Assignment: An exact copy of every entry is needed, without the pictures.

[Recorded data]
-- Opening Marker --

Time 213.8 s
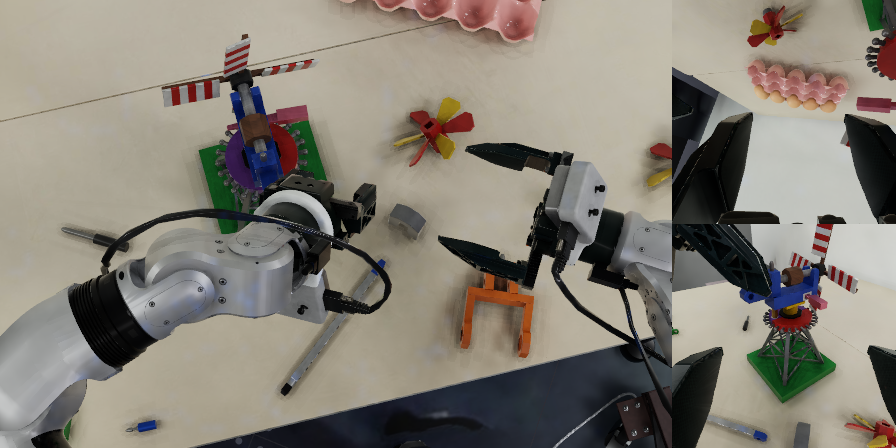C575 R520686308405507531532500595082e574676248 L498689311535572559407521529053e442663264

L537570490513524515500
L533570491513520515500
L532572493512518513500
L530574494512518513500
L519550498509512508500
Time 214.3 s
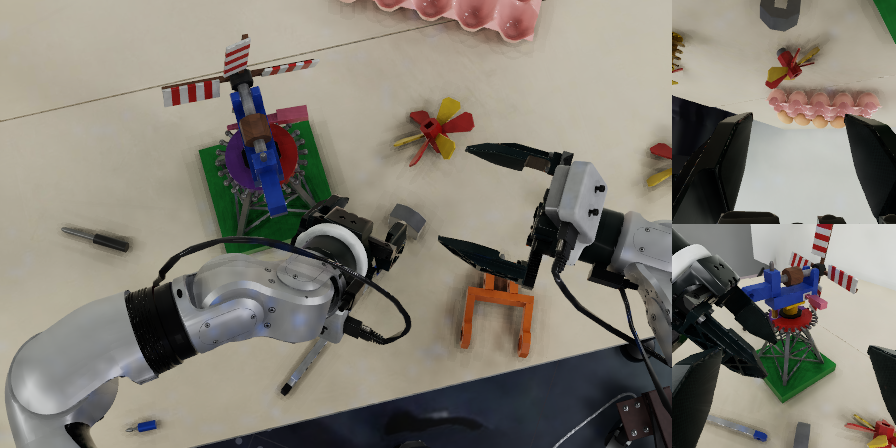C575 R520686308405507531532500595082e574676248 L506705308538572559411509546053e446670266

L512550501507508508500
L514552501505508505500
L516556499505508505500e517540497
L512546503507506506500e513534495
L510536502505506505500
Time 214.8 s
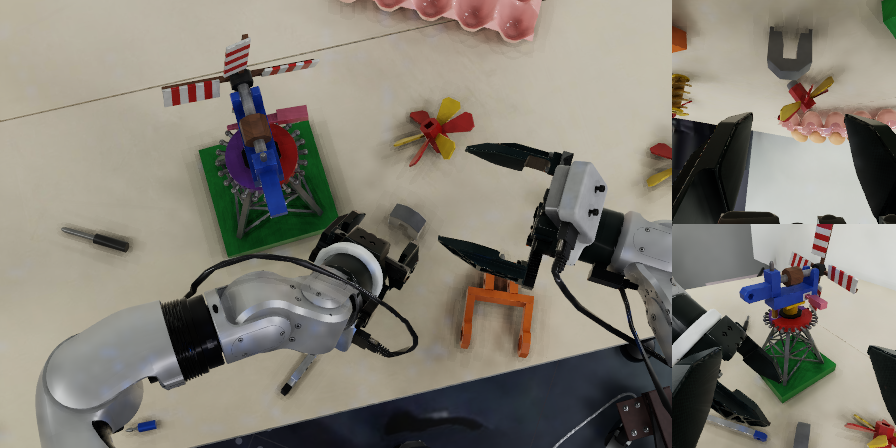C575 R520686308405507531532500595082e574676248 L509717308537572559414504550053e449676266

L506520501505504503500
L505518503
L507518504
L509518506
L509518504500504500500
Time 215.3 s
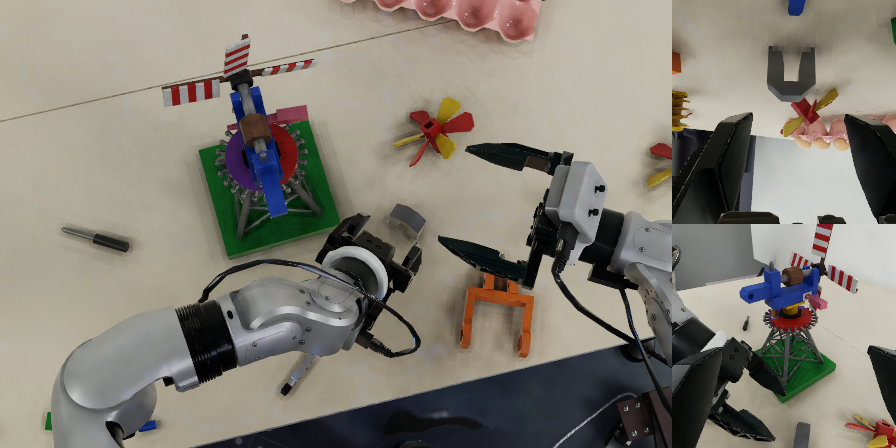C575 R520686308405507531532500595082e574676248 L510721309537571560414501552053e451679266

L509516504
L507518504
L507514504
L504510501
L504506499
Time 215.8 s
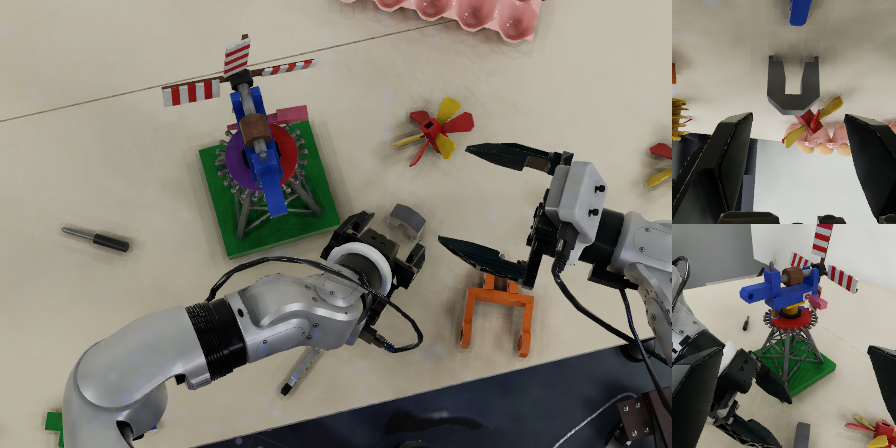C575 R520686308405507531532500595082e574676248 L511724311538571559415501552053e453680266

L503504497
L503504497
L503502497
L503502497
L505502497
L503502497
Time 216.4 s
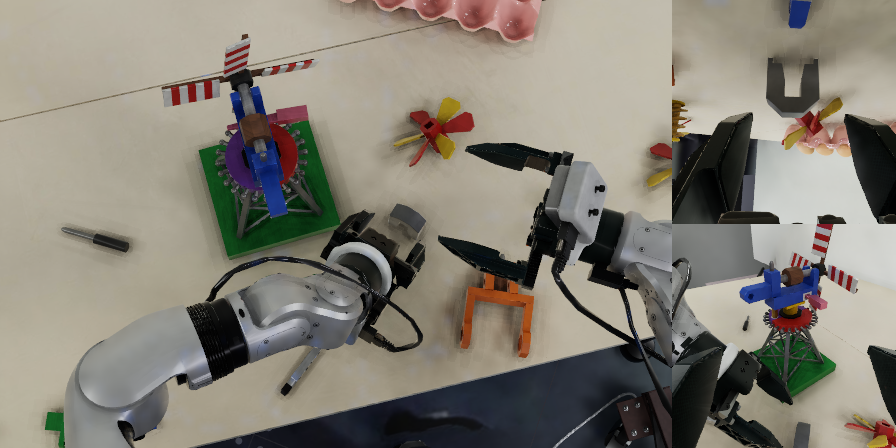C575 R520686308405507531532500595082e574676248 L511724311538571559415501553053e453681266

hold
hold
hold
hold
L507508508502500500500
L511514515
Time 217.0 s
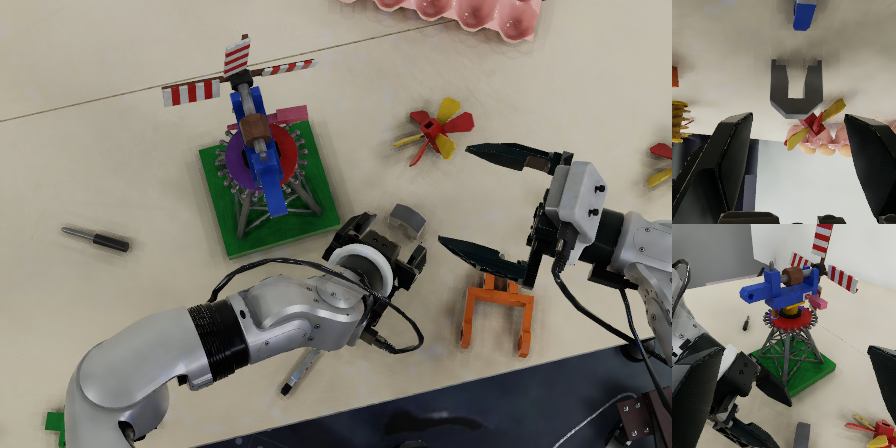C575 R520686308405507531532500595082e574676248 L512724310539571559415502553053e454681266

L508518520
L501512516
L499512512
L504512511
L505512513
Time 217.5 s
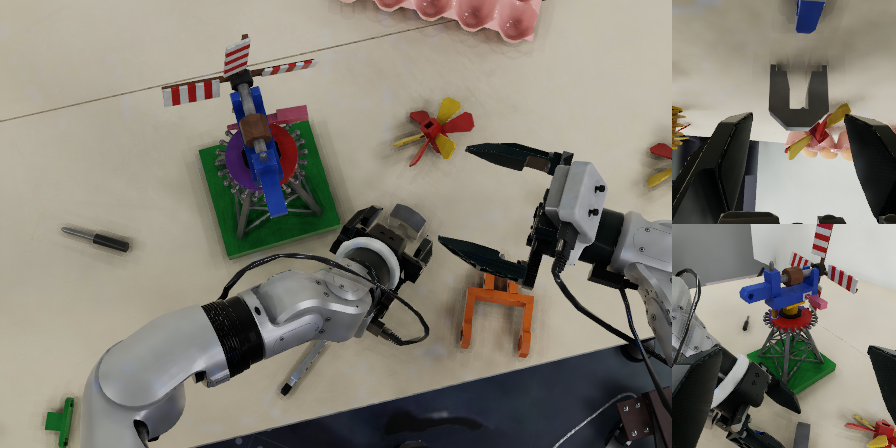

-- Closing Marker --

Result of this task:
Time 213.8 s
C575 R520686308405507531532500595082e574676248 L498689311535572559407521529053e442663264

L537570490513524515500
L533570491513520515500
L532572493512518513500
L530574494512518513500
L519550498509512508500
Time 214.3 s
C575 R520686308405507531532500595082e574676248 L506705308538572559411509546053e446670266

L512550501507508508500
L514552501505508505500
L516556499505508505500e517540497
L512546503507506506500e513534495
L510536502505506505500
Time 214.8 s
C575 R520686308405507531532500595082e574676248 L509717308537572559414504550053e449676266

L506520501505504503500
L505518503
L507518504
L509518506
L509518504500504500500
Time 215.3 s
C575 R520686308405507531532500595082e574676248 L510721309537571560414501552053e451679266

L509516504
L507518504
L507514504
L504510501
L504506499
Time 215.8 s
C575 R520686308405507531532500595082e574676248 L511724311538571559415501552053e453680266

L503504497
L503504497
L503502497
L503502497
L505502497
L503502497
Time 216.4 s
C575 R520686308405507531532500595082e574676248 L511724311538571559415501553053e453681266

hold
hold
hold
hold
L507508508502500500500
L511514515
Time 217.0 s
C575 R520686308405507531532500595082e574676248 L512724310539571559415502553053e454681266

L508518520
L501512516
L499512512
L504512511
L505512513
Time 217.5 s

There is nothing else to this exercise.